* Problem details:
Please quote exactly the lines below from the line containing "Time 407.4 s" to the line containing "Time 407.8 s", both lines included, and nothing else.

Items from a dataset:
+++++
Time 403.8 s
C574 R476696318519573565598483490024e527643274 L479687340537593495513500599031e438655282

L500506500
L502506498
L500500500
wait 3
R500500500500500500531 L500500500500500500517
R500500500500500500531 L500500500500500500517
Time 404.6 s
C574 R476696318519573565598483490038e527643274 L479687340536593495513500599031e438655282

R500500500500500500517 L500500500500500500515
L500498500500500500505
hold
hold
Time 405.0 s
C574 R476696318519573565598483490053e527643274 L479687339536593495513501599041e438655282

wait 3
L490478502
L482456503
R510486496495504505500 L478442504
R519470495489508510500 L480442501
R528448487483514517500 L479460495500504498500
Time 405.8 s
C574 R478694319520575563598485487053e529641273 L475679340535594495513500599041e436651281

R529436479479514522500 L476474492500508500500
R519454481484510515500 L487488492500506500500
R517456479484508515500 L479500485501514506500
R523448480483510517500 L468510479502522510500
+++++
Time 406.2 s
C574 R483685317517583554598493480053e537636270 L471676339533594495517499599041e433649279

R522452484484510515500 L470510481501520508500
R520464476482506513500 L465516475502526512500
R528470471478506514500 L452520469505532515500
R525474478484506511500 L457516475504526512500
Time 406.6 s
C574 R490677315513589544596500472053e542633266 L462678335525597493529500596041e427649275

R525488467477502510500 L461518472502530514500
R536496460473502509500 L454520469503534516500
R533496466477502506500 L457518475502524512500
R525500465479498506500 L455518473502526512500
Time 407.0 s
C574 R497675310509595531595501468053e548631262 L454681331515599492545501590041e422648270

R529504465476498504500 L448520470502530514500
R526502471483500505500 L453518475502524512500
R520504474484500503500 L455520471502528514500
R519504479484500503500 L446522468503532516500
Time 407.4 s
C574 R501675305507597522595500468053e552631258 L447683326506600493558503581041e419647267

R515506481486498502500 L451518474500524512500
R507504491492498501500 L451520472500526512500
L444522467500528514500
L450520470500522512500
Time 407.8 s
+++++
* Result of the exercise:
Time 407.4 s
C574 R501675305507597522595500468053e552631258 L447683326506600493558503581041e419647267

R515506481486498502500 L451518474500524512500
R507504491492498501500 L451520472500526512500
L444522467500528514500
L450520470500522512500
Time 407.8 s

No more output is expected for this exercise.